Fri, Jan 11, 2008 - Page 16 News List

When a single story has a thousand sides

Rendition can't be called an unbiased look at the war on Iraq, but it is even-handed, giving each character - a North African police chief, an innocent prisoner, an American official, a senator, a CIA analyst and a jihadist - sympathetic treatment

By A. O. Scott  /  NY TIMES NEWS SERVICE , NEW YORK

Rendition isn't just another movie about the war in Iraq; it gives all sides involved a fair hearing, but winds up overcrowded and confusing.

PHOTO: COURTESY OF VIE VISION PICTURES

Given the tenor of political discussion these days, it is inevitable that someone with a loud voice and a small mind will label Rendition anti-American. (But look! A quick Internet search reveals that some people already have, many of them without even bothering to see the movie.) It is, after all, much easier to rant and rave about treacherous Hollywood liberals than to think through the moral and strategic questions raised by some of the policies of the US government. But it is just these questions that Rendition tries to address, in a manner that, while hardly neutral - it may not shock you to learn that the filmmakers come out against torture, kidnapping and other abuses - nonetheless tries to be evenhanded and thoughtful.

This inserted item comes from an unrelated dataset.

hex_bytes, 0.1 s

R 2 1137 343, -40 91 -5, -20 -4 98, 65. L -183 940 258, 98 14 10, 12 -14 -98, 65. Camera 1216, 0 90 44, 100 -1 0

Everyone in the movie, that is, receives a sympathetic hearing. The North African police chief who supervises the beating and water-boarding of an innocent prisoner, the American intelligence official who puts the prisoner into the torturer's hands, the senator who hesitates to intervene. They may be villains, but they see their actions as justified, something they have in common with the conscience-stricken CIA analyst and the reluctant jihadist who are their adversaries.

Rendition may be earnest, but it is hardly naive. Rather, it tries to be thoughtful and respectful of complexity while at the same time honoring the imperatives of commercial entertainment. It has timely issues and serious ambitions, and it also has movie stars - Reese Witherspoon with a huge pregnant belly, Meryl Streep with a Southern accent, Jake Gyllenhaal with sad, sleepy eyes - as well as young romance, breathless chases and violent explosions. Honestly, what could be more American than that? (Now might be the time to note that the director, Gavin Hood, is from South Africa. His last film, Tsotsi, won the Oscar in 2006 for best foreign-language film. The screenwriter here is Kelley Sane.)

Film Notes

RENDITION

DIRECTED BY: GAVIN HOOD

STARRING:Jake Gyllenhaal (Douglas Freeman), Reese Witherspoon (Isabella Fields El-Ibrahimi), Alan Arkin (Senator Hawkins), Peter Sarsgaard (Alan Smith), Meryl Streep (Corrinne Whitman), Omar Metwally (Anwar El-Ibrahimi), Igal Naor (Abasi Fawal), Zineb Oukach (Fatima Fawal), Moa Khouas (Khalid El-Emin)

RUNNING TIME: 120 MINUTES

TAIWAN RELEASE: TODAY


So Rendition is a well-meaning, honorable movie. Which is not to say that it is a very good one. It suffers especially from a familiar kind of narrative overcrowding. Sane and Hood frantically weave together plot strands in an effort to visit as many ideological, religious and emotional battlegrounds as they can, and the result is a degree of combat fatigue, as well as information overload. The filmmakers obey the current rule in Hollywood that states that a picture with large themes and a one-word title must also have multiple, chronologically de-centered story lines. (For your consideration: Crash, Syriana and Babel.) But they don't handle the complications very well, and try to pull off a third-act surprise that is less a plot twist than a logical unraveling. You may spend the last 15 minutes rubbing your eyes and scratching your head in puzzlement rather than fighting back tears.

But up until that point, each story, taken on its own, yields some touching moments and canny insights. At the center of the hubbub is Anwar El-Ibrahimi (Omar Metwally, who stole a scene in Munich), an Egyptian-born engineer who has lived in the US for his entire adult life. On his way home to Chicago from Cape Town, Anwar is snatched at the airport in Washington and "rendered" into the brutal penal system of an unspecified North African country where a suicide bombing has recently killed, among others, a CIA operative. Back home Anwar's American wife, Isabella (Witherspoon), unable to find out what has happened to him, tries to work her only government connection, an old boyfriend, Alan Smith (Peter Sarsgaard), who now works on the staff of one Senator Hawkins (Alan Arkin).